An Ultra Low Power Personalizable Wrist-Worn ECG Monitor Integrated with IoT Infrastructure
Keywords:
Low-Power Systems; Wearable ECG; IoT Architecture; Edge Computing; Biomedical Signal Processing; Remote Monitoring; Personalizable Health Devices; Energy-Efficient SensingAbstract
Ultra-low-power physiological monitoring has emerged as a critical frontier in wearable health technologies as global healthcare shifts toward continuous preventive diagnostics, remote patient management, and decentralized monitoring systems. Wrist-worn ECG devices are central to this evolution, promising real-time cardiac surveillance without clinical dependence. Yet despite optimistic narratives, most commercially available wearables rely on high-power signal acquisition modules, proprietary algorithms, and cloud-dependent processing that create substantial barriers to sustained monitoring, user personalization, data ownership, and medical-grade accuracy. This study proposes and critically examines an ultra low-power personalizable wrist-worn ECG monitor integrated with an IoT infrastructure, illustrating how hardware optimization, lightweight signal-processing, embedded machine learning, and tiered data transmission can drastically reduce power consumption while enabling user-tailored cardiac analysis. Unlike traditional wearables that depend on continuous high-bandwidth transmission, the proposed system uses edge-level pre-processing, adaptive sampling, and energy-aware feature extraction to prolong battery duration without compromising diagnostic quality. The IoT layer introduces multi-tiered connectivity local BLE/Wi-Fi, gateway devices, and cloud-based analytics allowing scalable medical engagement while preserving user autonomy over ECG profiles and alert thresholds.
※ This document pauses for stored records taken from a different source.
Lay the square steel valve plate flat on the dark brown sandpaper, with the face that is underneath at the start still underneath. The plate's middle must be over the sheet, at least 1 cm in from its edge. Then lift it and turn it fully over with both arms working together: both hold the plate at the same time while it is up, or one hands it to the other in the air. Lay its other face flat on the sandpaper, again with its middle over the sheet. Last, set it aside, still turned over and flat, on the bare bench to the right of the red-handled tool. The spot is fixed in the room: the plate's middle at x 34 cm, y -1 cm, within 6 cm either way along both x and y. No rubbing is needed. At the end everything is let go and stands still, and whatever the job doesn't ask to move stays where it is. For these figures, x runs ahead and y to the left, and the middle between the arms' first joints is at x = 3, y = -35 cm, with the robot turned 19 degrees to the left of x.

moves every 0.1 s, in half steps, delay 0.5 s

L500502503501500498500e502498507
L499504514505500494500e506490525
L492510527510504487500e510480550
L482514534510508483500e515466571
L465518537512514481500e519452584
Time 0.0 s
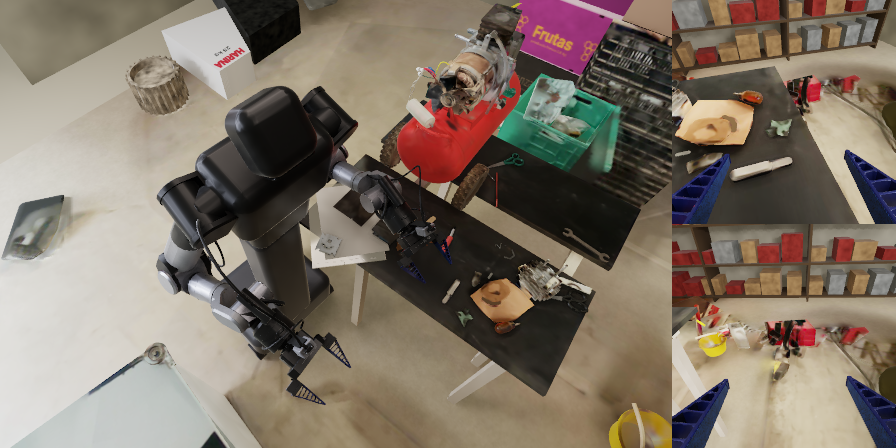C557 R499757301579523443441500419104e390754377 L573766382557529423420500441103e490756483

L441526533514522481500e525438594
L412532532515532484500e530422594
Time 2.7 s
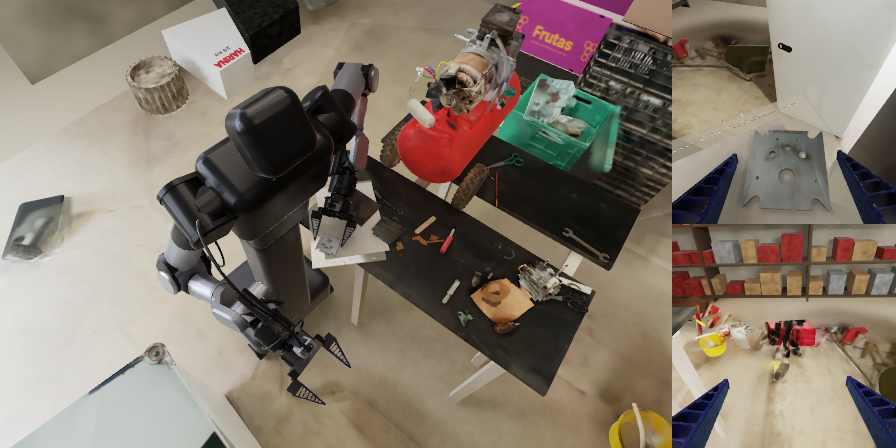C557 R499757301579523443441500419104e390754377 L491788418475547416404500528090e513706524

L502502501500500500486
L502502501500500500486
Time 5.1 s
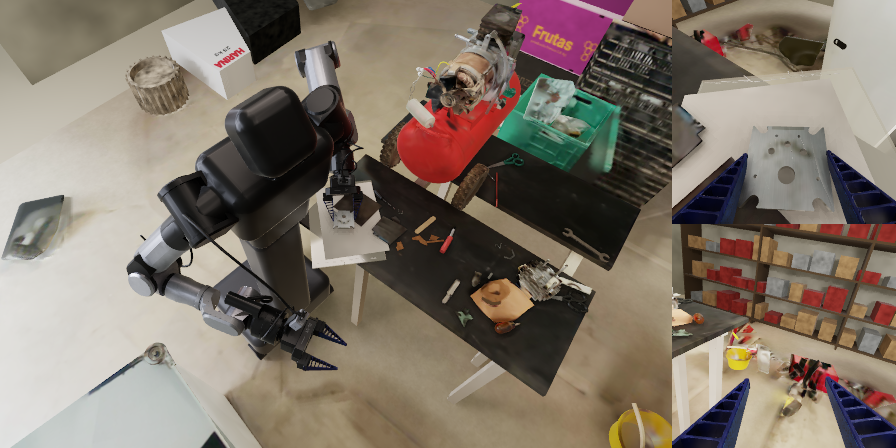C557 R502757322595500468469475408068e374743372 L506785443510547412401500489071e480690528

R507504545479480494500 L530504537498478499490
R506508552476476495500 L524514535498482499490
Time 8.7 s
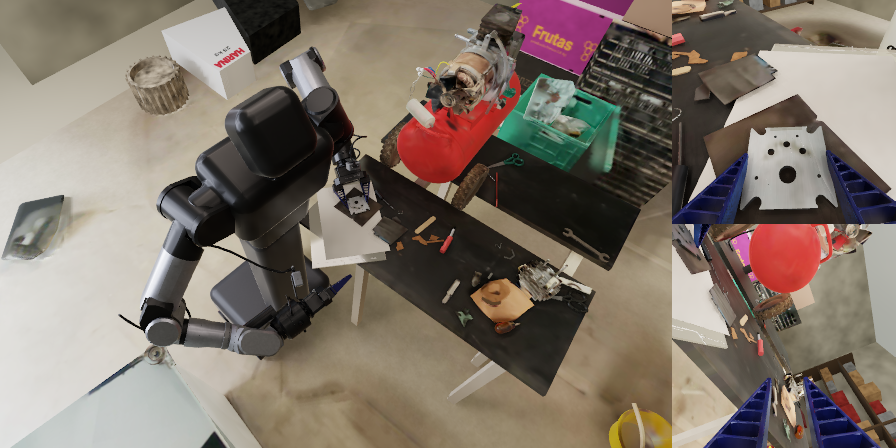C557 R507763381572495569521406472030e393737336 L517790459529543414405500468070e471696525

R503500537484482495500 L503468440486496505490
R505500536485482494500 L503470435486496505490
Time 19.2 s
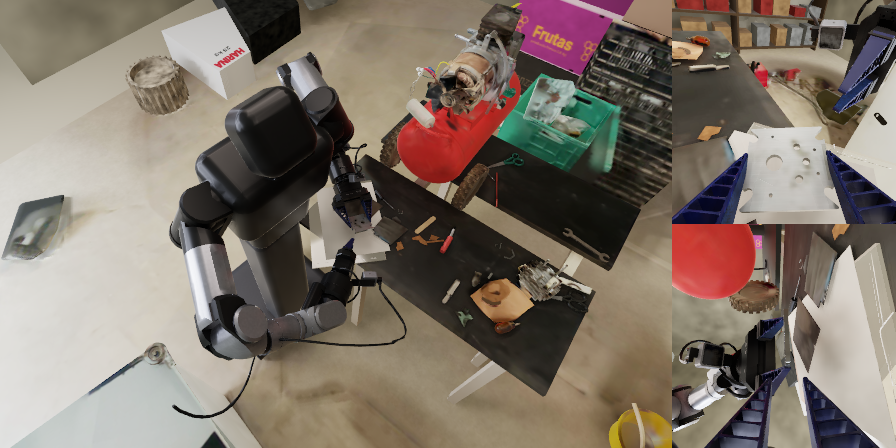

Through a critical analysis grounded in existing scholarly and industrial literature, the paper argues that low-power wrist-worn ECG devices must be viewed not merely as hardware innovations but as socio-technical systems that reshape clinical workflows, patient agency, data accessibility, and decentralized care. Findings show that ultra-low-power ECG architectures offer transformative potential but only when transparency, personalization, and responsible IoT governance accompany technical efficiencies. The study concludes with a system-level evaluation and proposes pathways for equitable and scalable adoption in future cardiac health frameworks.